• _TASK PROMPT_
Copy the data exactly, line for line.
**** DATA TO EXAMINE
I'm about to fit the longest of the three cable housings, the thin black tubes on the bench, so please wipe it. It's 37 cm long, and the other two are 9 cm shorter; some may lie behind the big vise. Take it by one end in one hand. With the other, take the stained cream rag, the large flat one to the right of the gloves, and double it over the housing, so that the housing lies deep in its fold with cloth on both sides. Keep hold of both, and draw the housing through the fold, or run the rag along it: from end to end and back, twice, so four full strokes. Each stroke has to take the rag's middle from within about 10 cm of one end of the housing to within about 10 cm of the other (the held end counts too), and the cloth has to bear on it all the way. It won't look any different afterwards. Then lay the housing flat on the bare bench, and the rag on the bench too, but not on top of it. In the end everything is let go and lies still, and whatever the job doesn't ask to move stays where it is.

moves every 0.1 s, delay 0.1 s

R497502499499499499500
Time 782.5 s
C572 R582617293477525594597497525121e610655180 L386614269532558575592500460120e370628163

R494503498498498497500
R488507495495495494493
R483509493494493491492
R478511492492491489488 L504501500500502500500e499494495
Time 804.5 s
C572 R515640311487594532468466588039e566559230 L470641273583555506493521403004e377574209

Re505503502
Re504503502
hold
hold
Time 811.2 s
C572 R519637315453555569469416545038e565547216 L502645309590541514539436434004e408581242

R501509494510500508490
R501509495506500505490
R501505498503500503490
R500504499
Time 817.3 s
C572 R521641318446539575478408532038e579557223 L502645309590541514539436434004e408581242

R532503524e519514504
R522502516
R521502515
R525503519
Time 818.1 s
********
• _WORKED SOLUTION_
I'm about to fit the longest of the three cable housings, the thin black tubes on the bench, so please wipe it. It's 37 cm long, and the other two are 9 cm shorter; some may lie behind the big vise. Take it by one end in one hand. With the other, take the stained cream rag, the large flat one to the right of the gloves, and double it over the housing, so that the housing lies deep in its fold with cloth on both sides. Keep hold of both, and draw the housing through the fold, or run the rag along it: from end to end and back, twice, so four full strokes. Each stroke has to take the rag's middle from within about 10 cm of one end of the housing to within about 10 cm of the other (the held end counts too), and the cloth has to bear on it all the way. It won't look any different afterwards. Then lay the housing flat on the bare bench, and the rag on the bench too, but not on top of it. In the end everything is let go and lies still, and whatever the job doesn't ask to move stays where it is.

moves every 0.1 s, delay 0.1 s

R497502499499499499500
Time 782.5 s
C572 R582617293477525594597497525121e610655180 L386614269532558575592500460120e370628163

R494503498498498497500
R488507495495495494493
R483509493494493491492
R478511492492491489488 L504501500500502500500e499494495
Time 804.5 s
C572 R515640311487594532468466588039e566559230 L470641273583555506493521403004e377574209

Re505503502
Re504503502
hold
hold
Time 811.2 s
C572 R519637315453555569469416545038e565547216 L502645309590541514539436434004e408581242

R501509494510500508490
R501509495506500505490
R501505498503500503490
R500504499
Time 817.3 s
C572 R521641318446539575478408532038e579557223 L502645309590541514539436434004e408581242

R532503524e519514504
R522502516
R521502515
R525503519
Time 818.1 s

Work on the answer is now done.